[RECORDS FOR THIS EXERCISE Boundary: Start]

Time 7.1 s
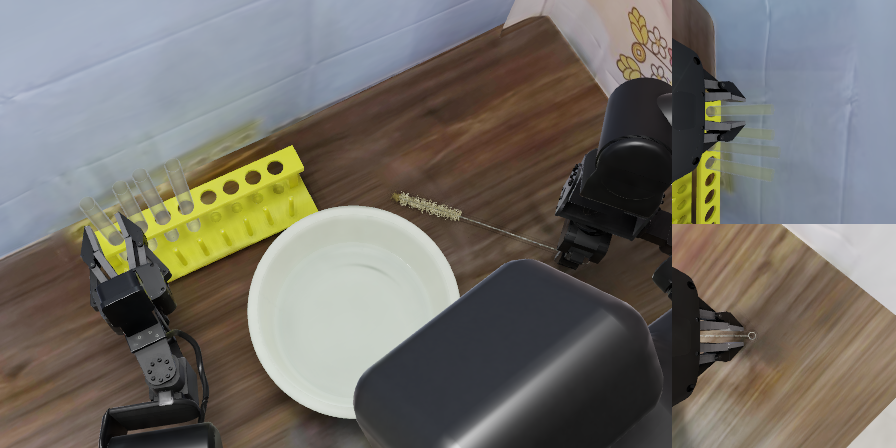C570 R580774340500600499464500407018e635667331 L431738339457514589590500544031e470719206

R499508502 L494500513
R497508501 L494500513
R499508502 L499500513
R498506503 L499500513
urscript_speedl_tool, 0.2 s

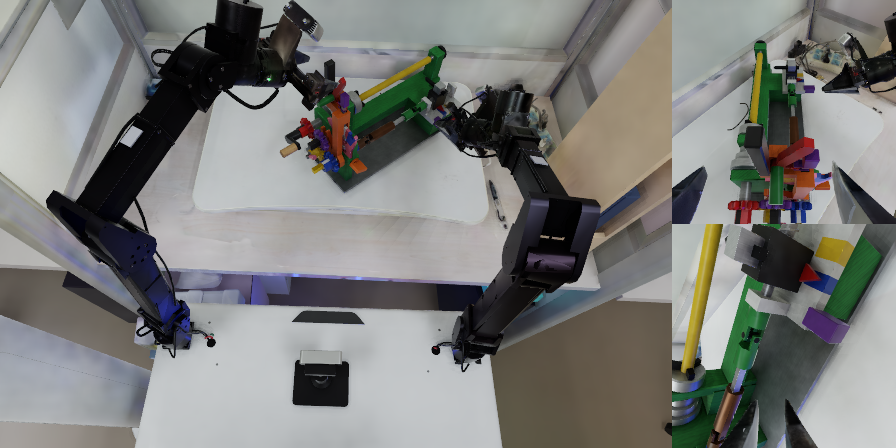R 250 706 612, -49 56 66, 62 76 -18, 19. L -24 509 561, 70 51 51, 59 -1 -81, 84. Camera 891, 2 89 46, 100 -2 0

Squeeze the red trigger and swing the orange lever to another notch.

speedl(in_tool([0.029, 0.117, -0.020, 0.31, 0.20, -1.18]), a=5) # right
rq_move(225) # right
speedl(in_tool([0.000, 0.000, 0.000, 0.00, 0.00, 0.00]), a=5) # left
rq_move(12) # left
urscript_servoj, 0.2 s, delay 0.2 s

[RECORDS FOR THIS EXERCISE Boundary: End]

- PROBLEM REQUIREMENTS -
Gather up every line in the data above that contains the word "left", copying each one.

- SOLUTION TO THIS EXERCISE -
speedl(in_tool([0.000, 0.000, 0.000, 0.00, 0.00, 0.00]), a=5) # left
rq_move(12) # left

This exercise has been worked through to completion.